Last Friday marked the “official” first day of holiday shopping, known by many as Black Friday. Americans spent $52.4 billion over the four-day weekend. Then, on Cyber Monday, online shoppers influenced a 15 percent increase in web purchases, with 7.4 percent of that increase in shopping from mobile devices. Over the weekend, shoppers spent a record-breaking average of $398.62 per person. That’s a lot of money spent, and a lot of money funneled out of America to the rest of the world.
I am all too guilty of attempting to one-stop shop by heading to the mall or Wal-Mart, or even hopping online and ordering gifts from around the world. I think this year I’ll change things up a bit and think about avoiding my favorite online outlets to check out something a little more local.
In the last few months, I’ve been making a special effort to see just what the talented Wyoming citizens have to offer.
I’ve seen soap that makes my skin softer than ever before, lamps made from used ropes and I even discovered a barbeque sauce that makes my mouth water just thinking about it. There are women and men out there dipping chocolates, making high quality saddles and tack and even crafting beautiful purses and jewelry. The collection of products available is simply too vast to even begin to mention them all.
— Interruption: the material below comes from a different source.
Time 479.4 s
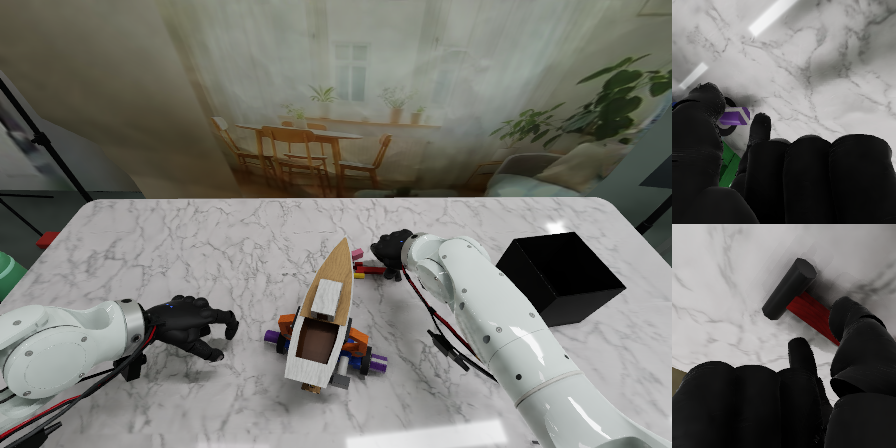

Wyoming has a lot to offer as far as places to find those unique, hand-made products that last longer or taste better than things you might buy in at big box retailers, and in purchasing them, we support our friends and neighbors. If you ask any small business owner, I’m sure they will tell you that you should buy from the locally owned shop on Main Street rather than a corporate giant.
Even when you’re getting ready to choose your Christmas tree, think about where it came from. You can buy a permit from the Forest Service, and cut a Wyoming-grown tree for your home, rather than picking up a plastic variety made in China. The American Farm Bureau Federation reminds us that real trees remove carbon from the air and, if you buy your tree, are grown by American farmer. It seems like a pretty great way to support American agriculture yet again.
As you’re shopping for Christmas presents, think about checking out Wyoming stores, owned and operated by your friends and neighbors. Maybe a gift subscription to the Wyoming Livestock Roundup or a gift from one of the advertisers featured in our “Christmas Corral?” Look around the corner downtown, rather than around the web. It’s Christmas time, so have some fun shopping and think about spending money in your communities this season!